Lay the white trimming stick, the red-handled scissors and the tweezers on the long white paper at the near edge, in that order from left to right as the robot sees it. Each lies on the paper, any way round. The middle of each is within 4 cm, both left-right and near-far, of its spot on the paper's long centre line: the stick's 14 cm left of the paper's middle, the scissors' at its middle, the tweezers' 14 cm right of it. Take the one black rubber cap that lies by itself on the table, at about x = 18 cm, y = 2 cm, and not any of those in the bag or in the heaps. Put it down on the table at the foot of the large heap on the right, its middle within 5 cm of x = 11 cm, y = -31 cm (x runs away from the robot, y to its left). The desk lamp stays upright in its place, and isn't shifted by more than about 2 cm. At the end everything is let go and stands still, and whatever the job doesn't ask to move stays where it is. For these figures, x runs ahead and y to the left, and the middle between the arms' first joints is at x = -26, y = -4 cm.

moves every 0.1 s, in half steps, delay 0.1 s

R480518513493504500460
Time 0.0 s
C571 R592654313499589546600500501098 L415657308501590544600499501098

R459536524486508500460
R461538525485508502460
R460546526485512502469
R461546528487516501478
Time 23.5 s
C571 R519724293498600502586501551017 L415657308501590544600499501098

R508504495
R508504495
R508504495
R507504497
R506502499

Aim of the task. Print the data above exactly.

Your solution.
Lay the white trimming stick, the red-handled scissors and the tweezers on the long white paper at the near edge, in that order from left to right as the robot sees it. Each lies on the paper, any way round. The middle of each is within 4 cm, both left-right and near-far, of its spot on the paper's long centre line: the stick's 14 cm left of the paper's middle, the scissors' at its middle, the tweezers' 14 cm right of it. Take the one black rubber cap that lies by itself on the table, at about x = 18 cm, y = 2 cm, and not any of those in the bag or in the heaps. Put it down on the table at the foot of the large heap on the right, its middle within 5 cm of x = 11 cm, y = -31 cm (x runs away from the robot, y to its left). The desk lamp stays upright in its place, and isn't shifted by more than about 2 cm. At the end everything is let go and stands still, and whatever the job doesn't ask to move stays where it is. For these figures, x runs ahead and y to the left, and the middle between the arms' first joints is at x = -26, y = -4 cm.

moves every 0.1 s, in half steps, delay 0.1 s

R480518513493504500460
Time 0.0 s
C571 R592654313499589546600500501098 L415657308501590544600499501098

R459536524486508500460
R461538525485508502460
R460546526485512502469
R461546528487516501478
Time 23.5 s
C571 R519724293498600502586501551017 L415657308501590544600499501098

R508504495
R508504495
R508504495
R507504497
R506502499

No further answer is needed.